# Machine Learning – Understanding the Accuracy of a Random Classifier

classificationmachine learning

I was wondering how to compare accuracy of my classifier to a random one.

I'm going to elaborate further. Let's say we have a binary classification problem. We have $n^+$ positive examples and $n^-$ negative examples in the test set. I say that and record is positive with a probability of $p$.

I can estimate that, on average, I get:

\begin{align}
TP &= pn^+ \\[2pt]
TN &= (1-p)n^- \\[2pt]
FN &= pn^- \\[2pt]
FP &= (1-p)n^+
\end{align}

thus:

\begin{align}
\mbox{acc} &= \frac{TP+TN}{TP+TN+FP+FN} \\[9pt]
&= \frac{pn^+ + (1-p)n^-}{pn^+(1p)n^-pn^- + (1-p)n^+} \\[9pt]
&= \frac{pn^+ + (1-p)n^-}{n^+ + n^-}
\end{align}

For example if we have $n^+=n^-$ accuracy is always $1/2$ for any $p$.

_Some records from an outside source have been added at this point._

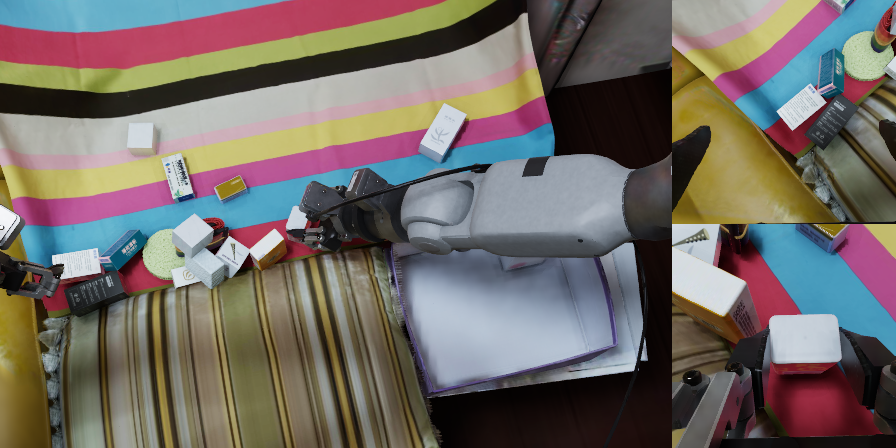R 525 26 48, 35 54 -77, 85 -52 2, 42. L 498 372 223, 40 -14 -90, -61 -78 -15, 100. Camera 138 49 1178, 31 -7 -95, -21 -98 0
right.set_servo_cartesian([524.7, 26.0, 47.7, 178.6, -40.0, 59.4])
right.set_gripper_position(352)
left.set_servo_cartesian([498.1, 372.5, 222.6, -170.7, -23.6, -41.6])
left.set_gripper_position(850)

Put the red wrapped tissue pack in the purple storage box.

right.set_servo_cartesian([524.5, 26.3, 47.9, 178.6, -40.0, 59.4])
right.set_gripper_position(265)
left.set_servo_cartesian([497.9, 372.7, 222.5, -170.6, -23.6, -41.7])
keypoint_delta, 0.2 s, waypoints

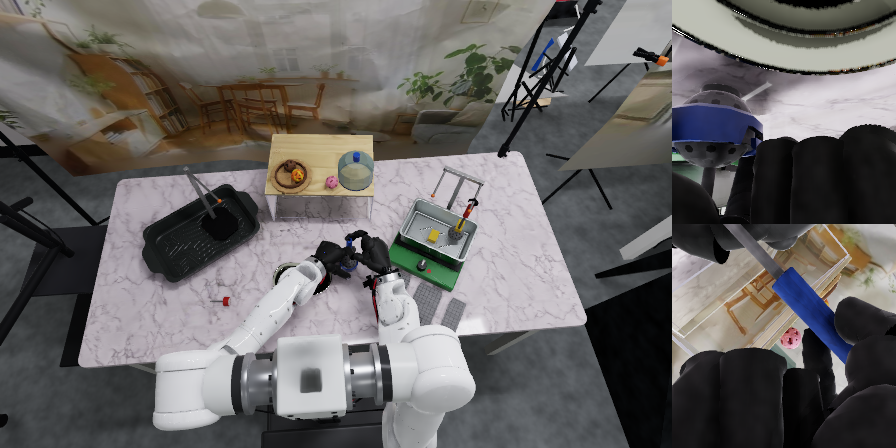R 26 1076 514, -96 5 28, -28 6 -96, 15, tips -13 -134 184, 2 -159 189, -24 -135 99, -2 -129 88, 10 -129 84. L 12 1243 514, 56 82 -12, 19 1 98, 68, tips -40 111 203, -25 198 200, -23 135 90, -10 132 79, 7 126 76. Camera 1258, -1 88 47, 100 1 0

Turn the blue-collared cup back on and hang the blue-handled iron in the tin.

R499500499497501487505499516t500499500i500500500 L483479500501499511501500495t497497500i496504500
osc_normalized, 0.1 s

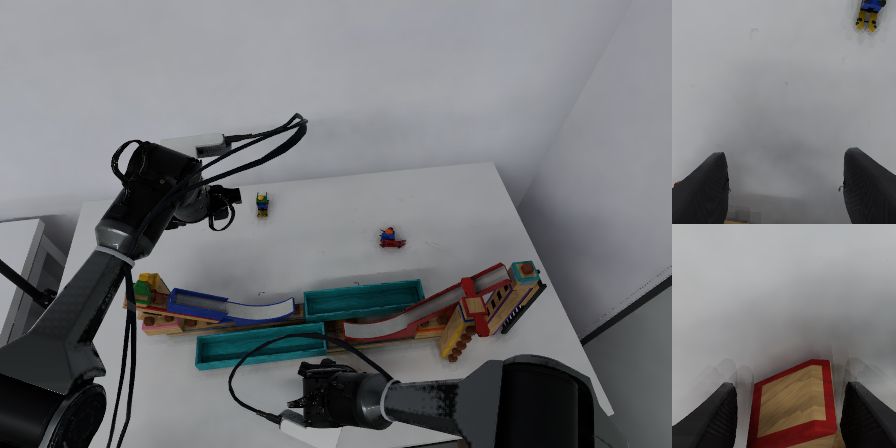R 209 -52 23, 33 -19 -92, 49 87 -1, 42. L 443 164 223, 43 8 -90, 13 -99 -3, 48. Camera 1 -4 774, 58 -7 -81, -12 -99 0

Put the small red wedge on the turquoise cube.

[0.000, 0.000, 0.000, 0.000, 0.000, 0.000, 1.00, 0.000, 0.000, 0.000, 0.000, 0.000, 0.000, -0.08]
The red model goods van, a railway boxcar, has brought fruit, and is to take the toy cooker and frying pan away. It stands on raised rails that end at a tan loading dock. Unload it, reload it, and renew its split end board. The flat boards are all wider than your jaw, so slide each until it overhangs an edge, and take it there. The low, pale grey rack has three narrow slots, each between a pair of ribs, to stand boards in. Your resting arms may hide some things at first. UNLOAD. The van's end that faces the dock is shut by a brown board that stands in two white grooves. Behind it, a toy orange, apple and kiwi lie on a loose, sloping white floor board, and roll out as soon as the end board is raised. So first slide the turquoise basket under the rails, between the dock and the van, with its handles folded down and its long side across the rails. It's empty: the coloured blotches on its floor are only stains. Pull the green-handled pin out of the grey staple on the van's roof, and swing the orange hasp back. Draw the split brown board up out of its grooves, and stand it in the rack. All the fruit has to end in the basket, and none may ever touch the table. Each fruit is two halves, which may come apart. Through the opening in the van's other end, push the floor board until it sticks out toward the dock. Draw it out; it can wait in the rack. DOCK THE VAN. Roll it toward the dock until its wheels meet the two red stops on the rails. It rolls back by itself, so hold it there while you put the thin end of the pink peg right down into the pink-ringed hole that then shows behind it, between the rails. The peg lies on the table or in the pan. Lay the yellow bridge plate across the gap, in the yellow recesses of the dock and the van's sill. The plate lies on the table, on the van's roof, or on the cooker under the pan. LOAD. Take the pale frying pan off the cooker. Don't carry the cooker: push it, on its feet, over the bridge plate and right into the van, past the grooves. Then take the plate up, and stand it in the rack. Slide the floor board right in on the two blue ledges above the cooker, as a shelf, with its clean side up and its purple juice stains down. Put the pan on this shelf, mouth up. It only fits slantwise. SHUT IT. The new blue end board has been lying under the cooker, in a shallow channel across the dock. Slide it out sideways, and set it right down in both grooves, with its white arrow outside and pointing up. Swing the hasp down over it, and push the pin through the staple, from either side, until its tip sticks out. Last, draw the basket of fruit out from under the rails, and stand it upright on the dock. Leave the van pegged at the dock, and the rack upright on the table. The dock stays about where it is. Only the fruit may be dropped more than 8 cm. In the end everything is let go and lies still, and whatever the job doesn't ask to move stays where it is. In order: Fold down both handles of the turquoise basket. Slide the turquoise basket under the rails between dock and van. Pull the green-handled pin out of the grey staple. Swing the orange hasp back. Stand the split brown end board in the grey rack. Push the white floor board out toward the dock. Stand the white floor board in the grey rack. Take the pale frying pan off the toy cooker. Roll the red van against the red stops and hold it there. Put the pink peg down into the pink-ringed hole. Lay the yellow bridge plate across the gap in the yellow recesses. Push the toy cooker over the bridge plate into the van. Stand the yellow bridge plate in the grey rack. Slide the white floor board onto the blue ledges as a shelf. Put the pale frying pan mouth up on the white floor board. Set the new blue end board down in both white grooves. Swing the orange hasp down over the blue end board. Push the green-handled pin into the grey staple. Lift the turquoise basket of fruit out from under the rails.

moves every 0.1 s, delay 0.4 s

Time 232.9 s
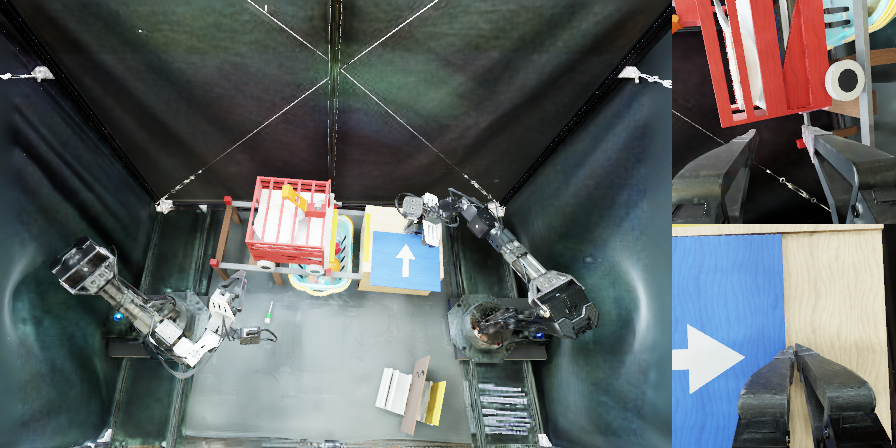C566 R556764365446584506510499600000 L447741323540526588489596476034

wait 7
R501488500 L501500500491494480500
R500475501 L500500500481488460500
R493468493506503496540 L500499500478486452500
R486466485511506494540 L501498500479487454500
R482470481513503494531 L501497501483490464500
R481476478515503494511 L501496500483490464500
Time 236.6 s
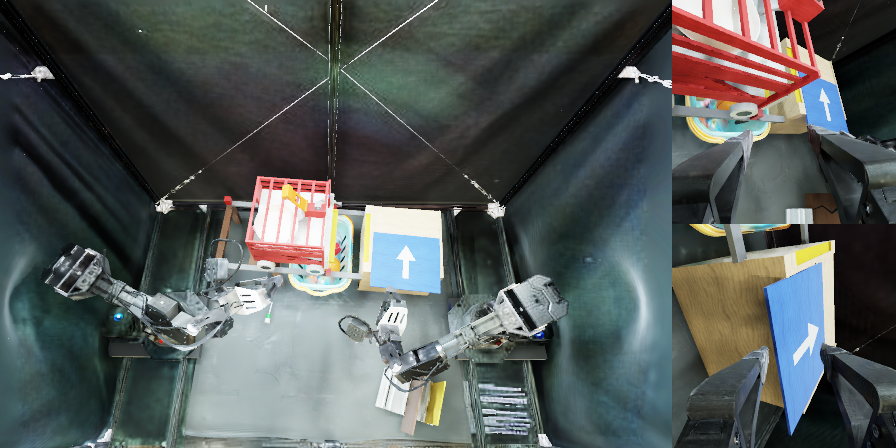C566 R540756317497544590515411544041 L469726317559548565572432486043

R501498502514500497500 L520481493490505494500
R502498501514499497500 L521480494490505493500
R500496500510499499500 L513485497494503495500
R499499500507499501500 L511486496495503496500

This can be extended in multiclass classification:
$$\mbox{acc} = \frac{\sum_{i=1}^c p_i n_i}{\sum n_i}$$
where $p_i$ is the probability to say "it is in the $i$th class", and $n_i$ is the count of records of class $i$. Also in this case, if $n_i = n/c \ \forall i$ then
$$\mbox{acc} = 1/c$$

But, how can I compare the accuracy of my classifier without citing a test set? For example if I said: my classifier accuracy is 70% (estimated somehow, e.g. Cross-Validation), is it good or bad compared to a random classifier?